Why automate Excel and CSV reports?

Many business reports start with raw CSV or Excel files. The manual workflow usually includes opening a spreadsheet, cleaning rows, fixing column names, calculating totals, creating summaries, and saving a final report.

Python can turn this repeated workflow into a reusable script. This saves time, reduces manual mistakes, and makes the reporting process easier to repeat every week or month.

What this workflow does

A practical Excel and CSV automation workflow usually includes these steps:

Step 01

Read Files

Load data from CSV, XLSX, or XLS files into a Pandas DataFrame.

Step 02

Validate Data

Check required columns and stop the script if important data is missing.

Step 03

Clean Rows

Normalize dates, text fields, quantities, prices, and invalid rows.

Step 04

Export Report

Create an Excel file with cleaned data and useful summary sheets.

Required input format

For this example, the input file should include these columns:

date
product
category
quantity
unit_price

sample sales_sample.csv

date,product,category,quantity,unit_price
2026-01-05,USB Cable,Accessories,5,8.5
2026-01-07,Wireless Mouse,Accessories,2,24.9
2026-02-10,External SSD,Storage,2,89.9
2026-03-01,Monitor,Hardware,1,210

Python example

The following example shows the core idea: read data, calculate revenue, create summaries, and export the result as an Excel file.

generate_report.py

from pathlib import Path
import pandas as pd


def generate_report(input_file: str, output_file: str) -> None:
    input_path = Path(input_file)
    output_path = Path(output_file)

    if not input_path.exists():
        raise FileNotFoundError(f"Input file not found: {input_path}")

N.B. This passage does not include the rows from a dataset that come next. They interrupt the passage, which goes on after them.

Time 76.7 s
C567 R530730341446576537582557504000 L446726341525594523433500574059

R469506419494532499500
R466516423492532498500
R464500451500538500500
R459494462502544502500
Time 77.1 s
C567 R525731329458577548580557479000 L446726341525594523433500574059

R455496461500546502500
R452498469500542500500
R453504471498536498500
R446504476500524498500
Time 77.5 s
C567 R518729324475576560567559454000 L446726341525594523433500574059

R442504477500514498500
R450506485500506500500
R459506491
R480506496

    df = pd.read_csv(input_path)

    required_columns = {"date", "product", "category", "quantity", "unit_price"}
    missing_columns = required_columns - set(df.columns)

    if missing_columns:
        raise ValueError(f"Missing required columns: {', '.join(missing_columns)}")

    df["date"] = pd.to_datetime(df["date"], errors="coerce")
    df["quantity"] = pd.to_numeric(df["quantity"], errors="coerce").fillna(0).astype(int)
    df["unit_price"] = pd.to_numeric(df["unit_price"], errors="coerce").fillna(0)

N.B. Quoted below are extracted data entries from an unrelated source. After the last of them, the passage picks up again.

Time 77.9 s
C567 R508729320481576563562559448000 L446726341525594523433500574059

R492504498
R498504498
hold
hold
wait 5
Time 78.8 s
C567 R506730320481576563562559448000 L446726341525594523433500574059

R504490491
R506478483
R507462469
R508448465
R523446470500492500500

    df = df.dropna(subset=["date"])
    df = df[df["quantity"] > 0]

    df["total_revenue"] = df["quantity"] * df["unit_price"]
    df["month"] = df["date"].dt.to_period("M").astype(str)

    monthly_summary = (
        df.groupby("month", as_index=False)
        .agg(total_revenue=("total_revenue", "sum"))
        .sort_values("total_revenue", ascending=False)
    )

    category_summary = (
        df.groupby("category", as_index=False)
        .agg(total_revenue=("total_revenue", "sum"))
        .sort_values("total_revenue", ascending=False)
    )

    with pd.ExcelWriter(output_path, engine="openpyxl") as writer:
        df.to_excel(writer, sheet_name="Cleaned Data", index=False)
        monthly_summary.to_excel(writer, sheet_name="Monthly Summary", index=False)
        category_summary.to_excel(writer, sheet_name="Category Summary", index=False)

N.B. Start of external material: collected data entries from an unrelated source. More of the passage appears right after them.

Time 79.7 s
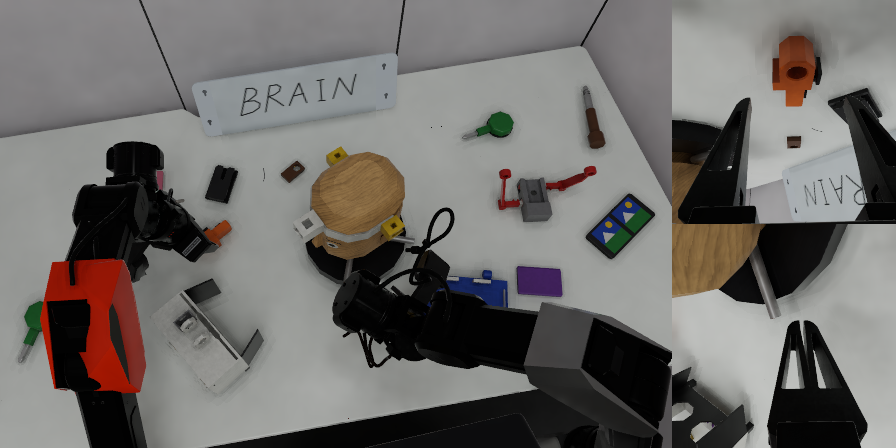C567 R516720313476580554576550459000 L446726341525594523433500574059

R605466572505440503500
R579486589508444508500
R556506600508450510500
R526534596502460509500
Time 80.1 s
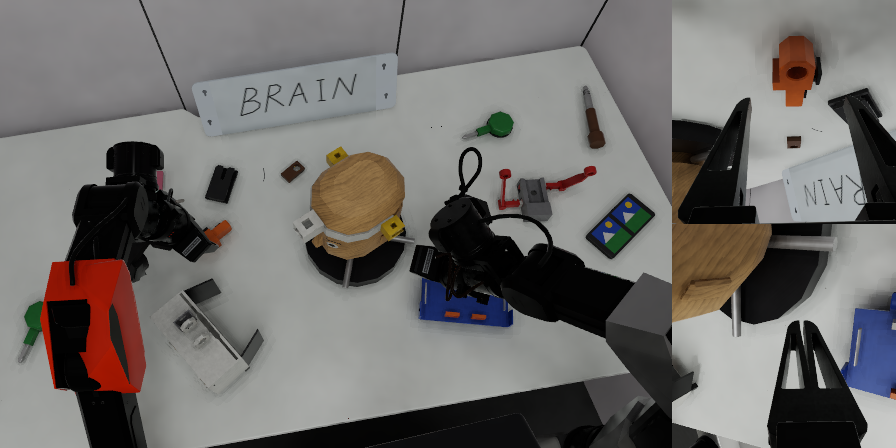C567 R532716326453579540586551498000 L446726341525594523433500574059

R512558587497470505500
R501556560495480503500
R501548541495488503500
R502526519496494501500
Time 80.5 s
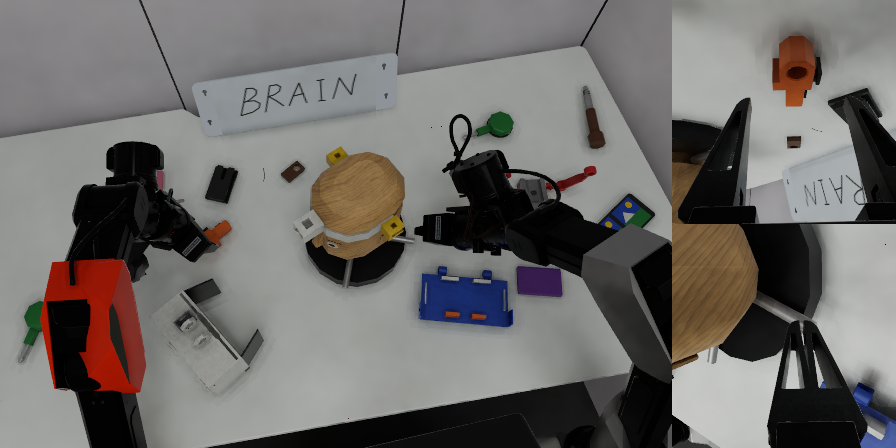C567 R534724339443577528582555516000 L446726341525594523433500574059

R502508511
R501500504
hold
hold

    print(f"Report saved to: {output_path}")


if __name__ == "__main__":
    generate_report(
        input_file="sample_data/sales_sample.csv",
        output_file="output/sales_report.xlsx",
    )

What the Excel report contains

A useful automated report should not only copy raw data into a new file. It should structure the output in a way that helps the user understand the data faster.

Cleaned Data: normalized rows with calculated revenue.
Monthly Summary: revenue grouped by month.
Category Summary: revenue grouped by category.
Product Summary: revenue grouped by product.
Report Info: metadata such as source file, total rows, and date range.

Where this is useful

This kind of automation can be used in many small business workflows:

Monthly sales reports
Inventory summaries
Client order reports
Finance exports
Marketing campaign reports
CSV cleanup workflows

The best automation projects are usually small but repetitive. If a report is created often, it is a good candidate for Python automation.

Portfolio project

I created a GitHub repository for this exact workflow. The project includes sample data, a reusable report generator, a demo script, documentation, and basic tests.

Conclusion

Python is a strong tool for automating Excel and CSV reporting tasks. A well-structured script can read raw files, clean data, create summaries, and export a useful report without repeating the same manual spreadsheet work.